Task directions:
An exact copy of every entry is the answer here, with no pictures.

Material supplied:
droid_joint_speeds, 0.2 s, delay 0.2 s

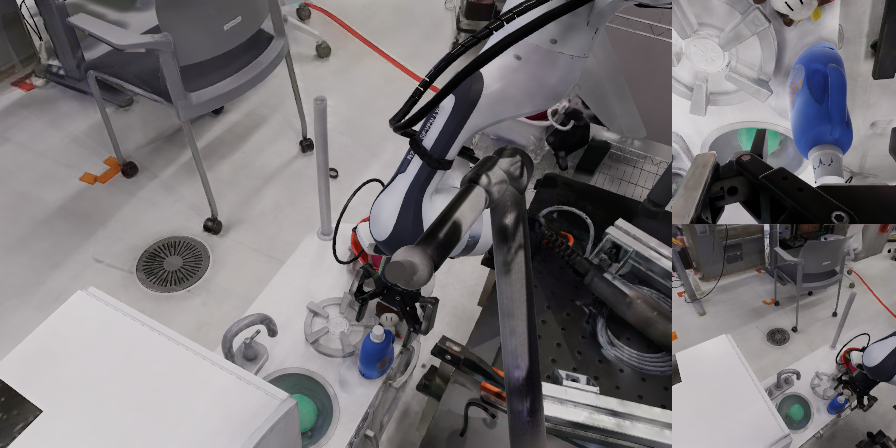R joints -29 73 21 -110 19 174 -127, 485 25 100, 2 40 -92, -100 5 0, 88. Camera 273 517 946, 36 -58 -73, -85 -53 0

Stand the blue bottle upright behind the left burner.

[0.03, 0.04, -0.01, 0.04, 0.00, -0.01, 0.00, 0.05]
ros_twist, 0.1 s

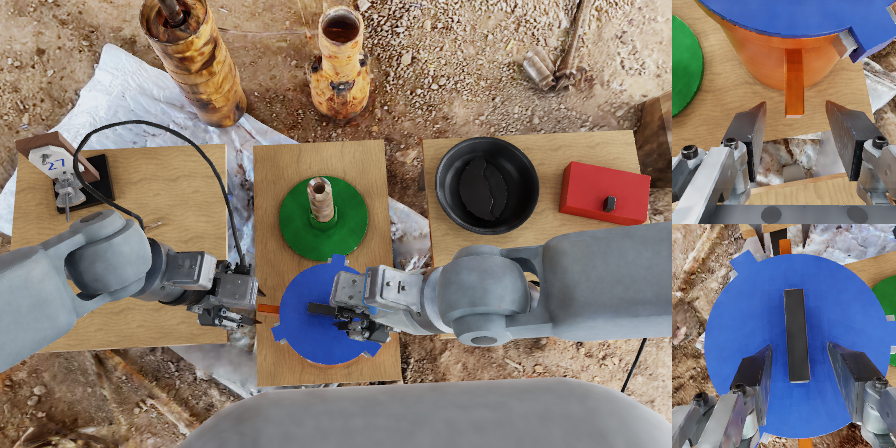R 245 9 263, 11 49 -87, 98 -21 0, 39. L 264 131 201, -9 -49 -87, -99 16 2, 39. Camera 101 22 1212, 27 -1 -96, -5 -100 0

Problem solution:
droid_joint_speeds, 0.2 s, delay 0.2 s

R joints -29 73 21 -110 19 174 -127, 485 25 100, 2 40 -92, -100 5 0, 88. Camera 273 517 946, 36 -58 -73, -85 -53 0

Stand the blue bottle upright behind the left burner.

[0.03, 0.04, -0.01, 0.04, 0.00, -0.01, 0.00, 0.05]
ros_twist, 0.1 s

R 245 9 263, 11 49 -87, 98 -21 0, 39. L 264 131 201, -9 -49 -87, -99 16 2, 39. Camera 101 22 1212, 27 -1 -96, -5 -100 0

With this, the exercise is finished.